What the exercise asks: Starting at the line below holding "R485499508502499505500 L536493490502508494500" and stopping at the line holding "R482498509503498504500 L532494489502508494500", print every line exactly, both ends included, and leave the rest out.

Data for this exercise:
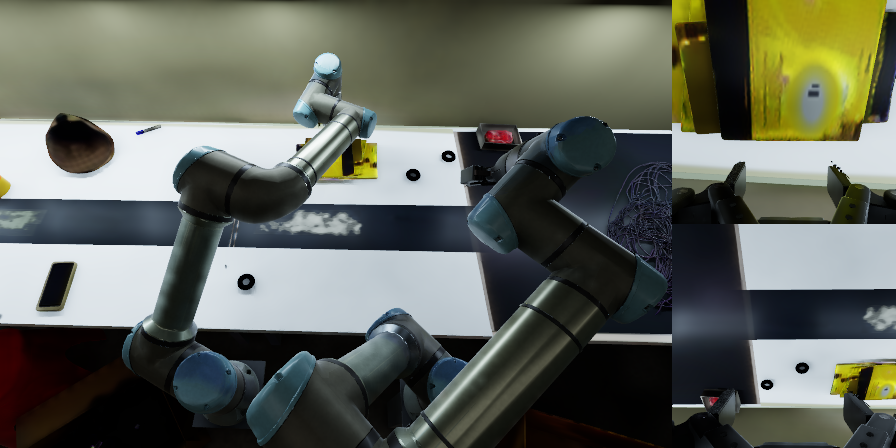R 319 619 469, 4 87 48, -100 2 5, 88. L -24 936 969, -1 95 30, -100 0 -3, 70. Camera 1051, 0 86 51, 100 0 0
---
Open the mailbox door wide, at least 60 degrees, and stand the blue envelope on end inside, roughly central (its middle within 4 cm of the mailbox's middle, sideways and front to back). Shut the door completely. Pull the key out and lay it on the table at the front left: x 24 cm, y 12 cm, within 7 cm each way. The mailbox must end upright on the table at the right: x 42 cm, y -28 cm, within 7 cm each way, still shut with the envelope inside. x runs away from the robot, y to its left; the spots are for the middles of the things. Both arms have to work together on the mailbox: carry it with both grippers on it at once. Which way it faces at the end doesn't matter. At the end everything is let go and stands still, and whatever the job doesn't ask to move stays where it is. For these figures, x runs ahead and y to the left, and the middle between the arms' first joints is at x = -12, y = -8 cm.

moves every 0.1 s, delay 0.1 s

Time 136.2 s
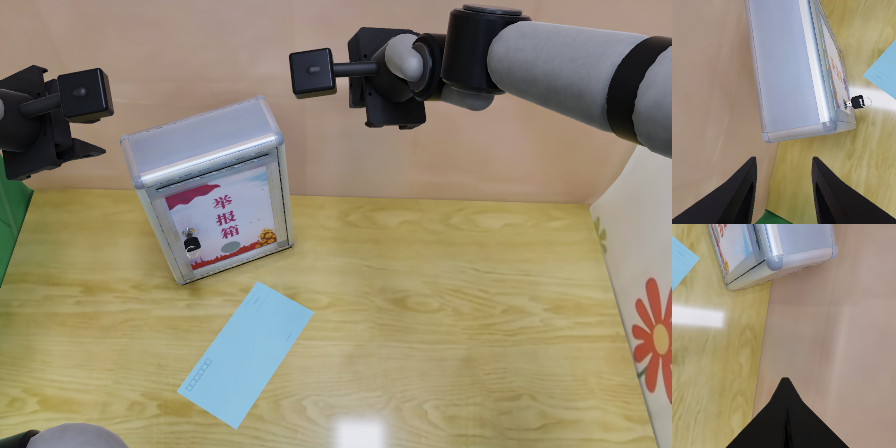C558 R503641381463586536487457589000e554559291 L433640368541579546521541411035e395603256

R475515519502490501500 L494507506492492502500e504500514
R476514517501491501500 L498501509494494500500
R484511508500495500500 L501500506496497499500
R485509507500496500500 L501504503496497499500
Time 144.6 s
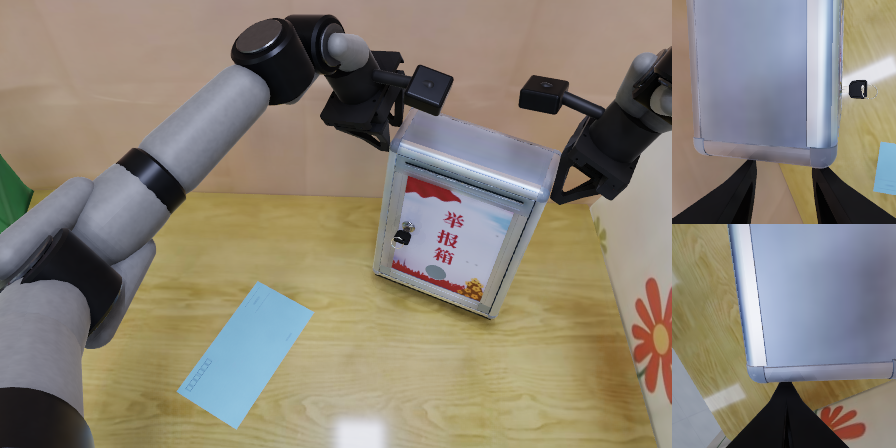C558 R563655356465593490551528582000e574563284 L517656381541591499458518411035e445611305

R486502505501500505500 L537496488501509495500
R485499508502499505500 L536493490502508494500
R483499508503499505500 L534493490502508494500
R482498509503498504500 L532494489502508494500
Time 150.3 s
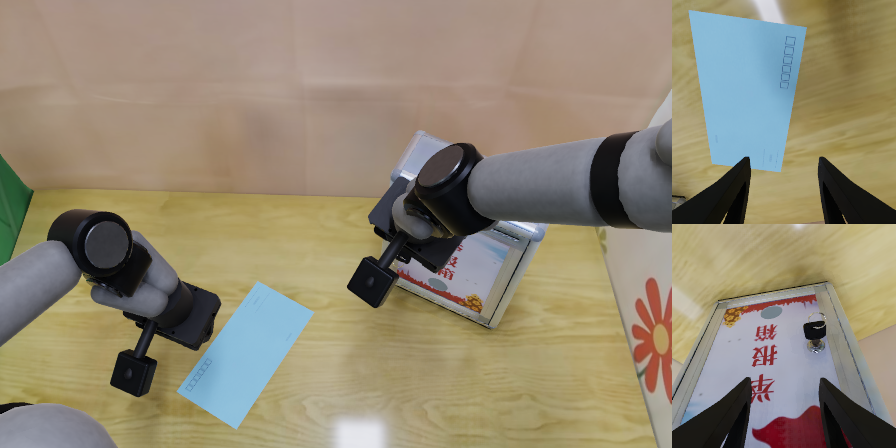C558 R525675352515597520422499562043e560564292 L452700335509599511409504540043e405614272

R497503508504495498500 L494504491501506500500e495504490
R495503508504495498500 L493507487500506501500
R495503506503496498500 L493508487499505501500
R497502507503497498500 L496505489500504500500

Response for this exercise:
R485499508502499505500 L536493490502508494500
R483499508503499505500 L534493490502508494500
R482498509503498504500 L532494489502508494500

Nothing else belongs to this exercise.